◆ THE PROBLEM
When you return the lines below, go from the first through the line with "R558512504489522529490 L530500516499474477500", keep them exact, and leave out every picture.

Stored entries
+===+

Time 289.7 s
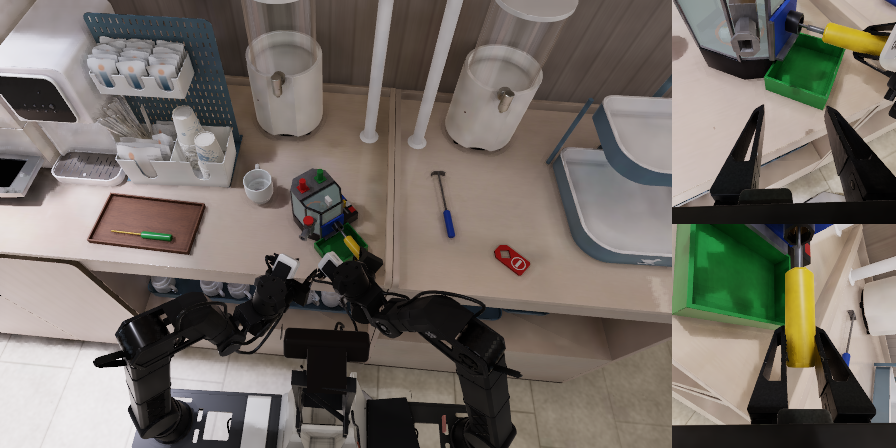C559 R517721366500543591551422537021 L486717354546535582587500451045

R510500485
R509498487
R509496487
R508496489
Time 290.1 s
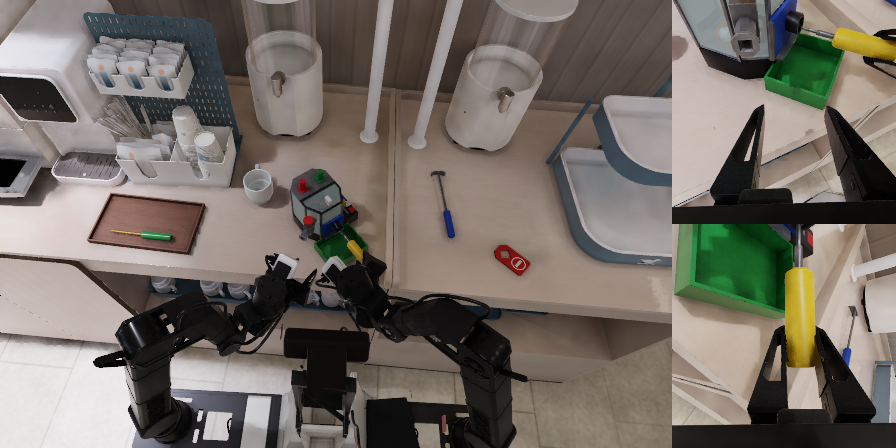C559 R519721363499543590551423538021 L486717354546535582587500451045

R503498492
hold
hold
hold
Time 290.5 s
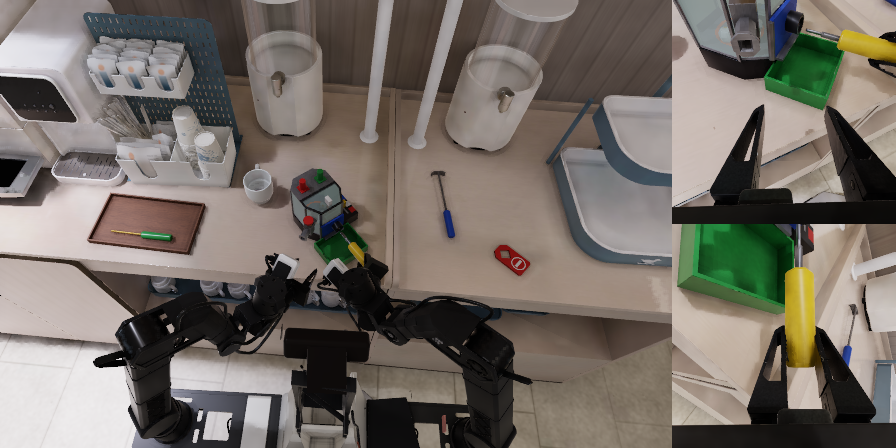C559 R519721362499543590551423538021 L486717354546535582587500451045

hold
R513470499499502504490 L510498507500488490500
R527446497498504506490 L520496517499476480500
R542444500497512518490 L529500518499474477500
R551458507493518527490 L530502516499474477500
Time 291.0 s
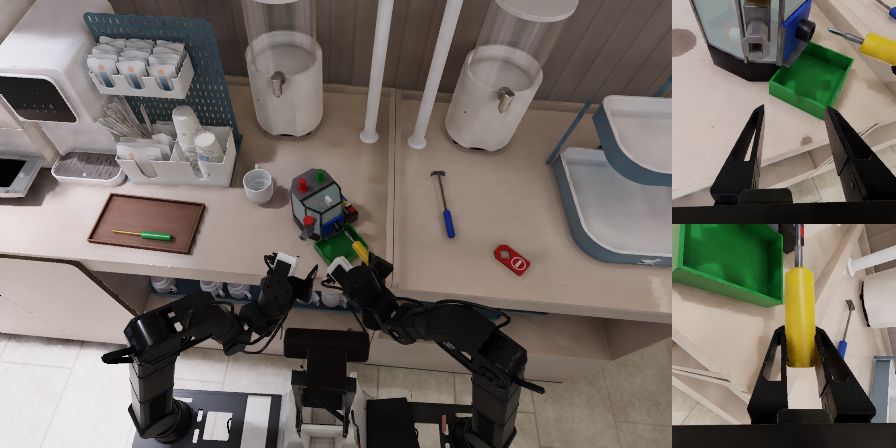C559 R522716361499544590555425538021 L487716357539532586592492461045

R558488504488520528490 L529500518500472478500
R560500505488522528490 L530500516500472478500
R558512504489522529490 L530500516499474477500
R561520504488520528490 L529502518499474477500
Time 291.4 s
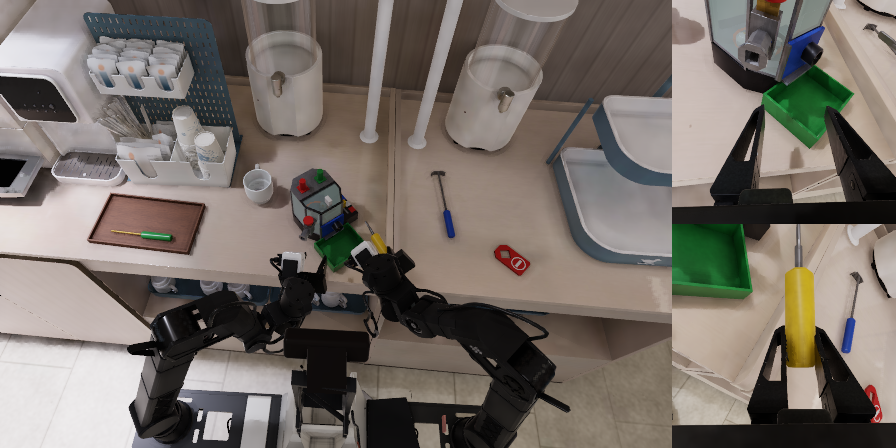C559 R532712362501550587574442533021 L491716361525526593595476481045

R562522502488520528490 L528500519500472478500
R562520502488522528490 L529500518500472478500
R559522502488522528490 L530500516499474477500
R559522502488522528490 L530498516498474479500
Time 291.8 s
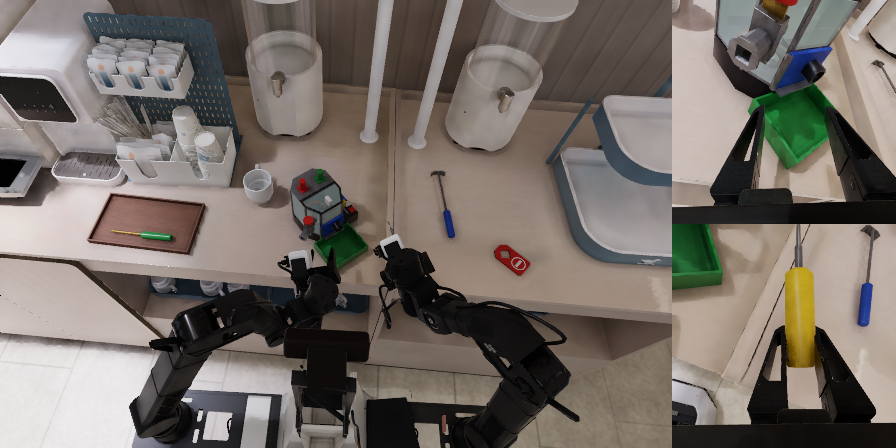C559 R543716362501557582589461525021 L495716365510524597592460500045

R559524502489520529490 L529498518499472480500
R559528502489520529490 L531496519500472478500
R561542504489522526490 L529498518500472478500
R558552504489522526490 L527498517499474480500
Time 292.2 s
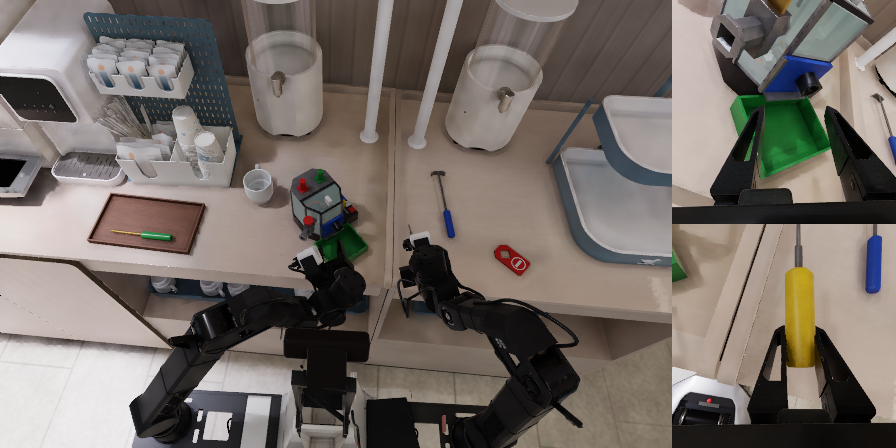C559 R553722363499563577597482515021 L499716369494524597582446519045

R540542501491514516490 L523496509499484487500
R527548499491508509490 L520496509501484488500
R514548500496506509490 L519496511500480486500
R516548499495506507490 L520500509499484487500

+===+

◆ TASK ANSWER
Time 289.7 s
C559 R517721366500543591551422537021 L486717354546535582587500451045

R510500485
R509498487
R509496487
R508496489
Time 290.1 s
C559 R519721363499543590551423538021 L486717354546535582587500451045

R503498492
hold
hold
hold
Time 290.5 s
C559 R519721362499543590551423538021 L486717354546535582587500451045

hold
R513470499499502504490 L510498507500488490500
R527446497498504506490 L520496517499476480500
R542444500497512518490 L529500518499474477500
R551458507493518527490 L530502516499474477500
Time 291.0 s
C559 R522716361499544590555425538021 L487716357539532586592492461045

R558488504488520528490 L529500518500472478500
R560500505488522528490 L530500516500472478500
R558512504489522529490 L530500516499474477500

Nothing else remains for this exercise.